Sara pulled over and rolled down the window as the officer approached her.

"You were exceeding the speed limit, Ma'am," the police officer said. "You are also not wearing your seat belt. I'm going to have to write you a ticket." He then wrote her $25.00 ticket.

Back home, Sara was wondering how she was going to explain this to her husband who would no doubt notice the fee in their checkbook. Suddenly she had a bright idea.

Opening the checkbook register, she made the following entry: One Pullover, $25.00.

Sunday, December 8, 2013

Cancer Research

Peter was walking down 35th Street in New York city when he was approached by a woman with a clipboard.

"Good morning, sir," she said. Can you spare a few minutes for cancer research?"

"Just a few minutes?" Peter asked.

"Just a few minutes," the woman replied.

"Okay," Peter said, "But we're not going to get much done."

Saturday, December 7, 2013

How old?

An employer was taking interview of a prospective candidate.

Employer: “Have you ever worked anywhere else?”

Candidate: “Yes, sir.”

Employer: “For how long?”

Candidate: “Twenty years.”

Employer: “And how old are you?”

Candidate: “Twenty five years, sir.”

Employer: “How is it possible that you are all of twenty five and you have worked for twenty years?”

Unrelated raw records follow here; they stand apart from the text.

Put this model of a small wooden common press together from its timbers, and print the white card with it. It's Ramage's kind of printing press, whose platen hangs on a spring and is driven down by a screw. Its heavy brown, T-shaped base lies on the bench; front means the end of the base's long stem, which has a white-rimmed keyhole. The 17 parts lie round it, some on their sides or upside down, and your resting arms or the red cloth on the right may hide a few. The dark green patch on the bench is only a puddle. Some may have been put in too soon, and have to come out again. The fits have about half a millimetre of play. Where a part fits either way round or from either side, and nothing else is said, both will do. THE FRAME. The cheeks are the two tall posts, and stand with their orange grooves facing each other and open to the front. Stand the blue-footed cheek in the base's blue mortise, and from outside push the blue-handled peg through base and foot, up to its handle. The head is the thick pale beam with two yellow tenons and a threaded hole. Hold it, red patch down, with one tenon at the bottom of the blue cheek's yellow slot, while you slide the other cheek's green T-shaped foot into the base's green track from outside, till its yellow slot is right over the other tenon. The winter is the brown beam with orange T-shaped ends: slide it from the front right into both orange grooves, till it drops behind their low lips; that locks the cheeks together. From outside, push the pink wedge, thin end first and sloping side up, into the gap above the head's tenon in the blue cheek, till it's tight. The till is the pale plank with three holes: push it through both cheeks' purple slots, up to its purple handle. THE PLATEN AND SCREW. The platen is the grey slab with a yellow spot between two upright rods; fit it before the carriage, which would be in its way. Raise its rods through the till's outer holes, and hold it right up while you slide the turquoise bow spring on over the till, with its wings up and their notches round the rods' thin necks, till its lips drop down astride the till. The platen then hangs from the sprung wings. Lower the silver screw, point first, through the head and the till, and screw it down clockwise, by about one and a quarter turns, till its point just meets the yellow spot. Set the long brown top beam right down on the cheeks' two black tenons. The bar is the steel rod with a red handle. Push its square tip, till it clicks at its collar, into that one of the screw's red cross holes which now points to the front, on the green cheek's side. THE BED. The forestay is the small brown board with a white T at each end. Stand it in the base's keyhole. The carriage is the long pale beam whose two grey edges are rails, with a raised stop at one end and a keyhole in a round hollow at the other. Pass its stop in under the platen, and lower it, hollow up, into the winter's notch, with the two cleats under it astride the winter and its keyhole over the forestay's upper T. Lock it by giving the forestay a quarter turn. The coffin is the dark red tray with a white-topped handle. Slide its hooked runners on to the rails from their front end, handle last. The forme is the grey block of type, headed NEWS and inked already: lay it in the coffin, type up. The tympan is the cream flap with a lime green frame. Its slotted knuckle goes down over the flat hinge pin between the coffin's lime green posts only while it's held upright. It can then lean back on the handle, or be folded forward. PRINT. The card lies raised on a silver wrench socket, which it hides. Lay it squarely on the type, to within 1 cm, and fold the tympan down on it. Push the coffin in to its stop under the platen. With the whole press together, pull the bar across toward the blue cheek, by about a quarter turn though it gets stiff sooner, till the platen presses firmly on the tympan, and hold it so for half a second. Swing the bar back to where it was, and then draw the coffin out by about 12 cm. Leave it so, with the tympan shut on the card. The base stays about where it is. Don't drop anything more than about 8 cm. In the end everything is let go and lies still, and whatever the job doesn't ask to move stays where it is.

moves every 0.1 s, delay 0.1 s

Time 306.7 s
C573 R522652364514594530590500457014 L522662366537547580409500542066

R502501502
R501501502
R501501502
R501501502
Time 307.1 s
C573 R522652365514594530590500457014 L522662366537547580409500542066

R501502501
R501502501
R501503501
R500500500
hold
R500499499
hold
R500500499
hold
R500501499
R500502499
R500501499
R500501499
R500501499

Candidate: “I was taking overtime into consideration, sir.”

Friday, December 6, 2013

Hilarious jokes-Fix the mailbox

Rosy said to her husband, "Tim, could you please fix the mailbox for me?"

Tim asked, "What happened to the mailbox?"

Rosy replied, "The post is beginning to rot. It needs a new post, but save the box."

Tim said, "All right, let me see what I can do."

When Tim walked to the end of the driveway, he realized that the post to the mailbox was indeed in bad shape. To free the box from the post, he pulled out all the nails except for one that had rust on it and just wouldn't come out. He wrapped his arms around the box in a bear hug and began trying to yank it off.

Just then a passerby, who noticed the entire episode, commented, "I tried that but it doesn't work. The bills just keep on coming!"

Thursday, December 5, 2013

Really funny jokes-Children of Movie stars

The children of two movie actresses were talking.

Tina: “Somebody told me you have a new father, how is he?”

Rita: “Really nice. Come to my place, you can meet him. I am sure you will like him.”

Tina: “I have already met him. Last year, he was my father too.”

Wednesday, December 4, 2013

Really funny jokes-Women and gossip

Rita noticed that her friend, Julie, who was standing at a distance, was having a conversation with another friend. Judging by their gestures, Rita suspected that the conversation involved a secret.

When the other woman left, Rita walked up to Julie ans asked "What did she tell you?"

"Now you know I never repeat gossip," said Julie.

"All right," Rita sighed.

Immediately, Julie whispered, "So listen carefully the first time!"

Short funny jokes-Phone number

Guess what happened when I requested an economist to give me his phone number - i got an estimate.